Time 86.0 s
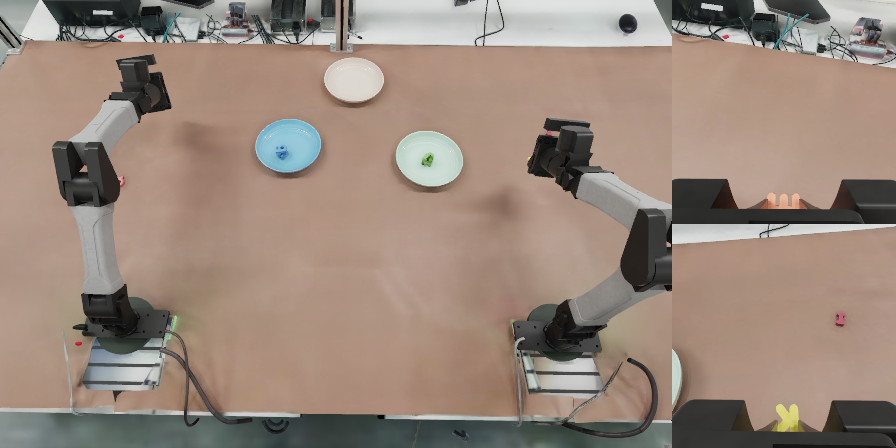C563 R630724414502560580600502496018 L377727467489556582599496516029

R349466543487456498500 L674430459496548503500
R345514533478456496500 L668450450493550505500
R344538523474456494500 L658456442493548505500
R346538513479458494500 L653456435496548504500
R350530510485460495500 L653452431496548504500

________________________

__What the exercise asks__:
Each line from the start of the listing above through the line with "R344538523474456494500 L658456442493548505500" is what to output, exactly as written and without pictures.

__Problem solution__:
Time 86.0 s
C563 R630724414502560580600502496018 L377727467489556582599496516029

R349466543487456498500 L674430459496548503500
R345514533478456496500 L668450450493550505500
R344538523474456494500 L658456442493548505500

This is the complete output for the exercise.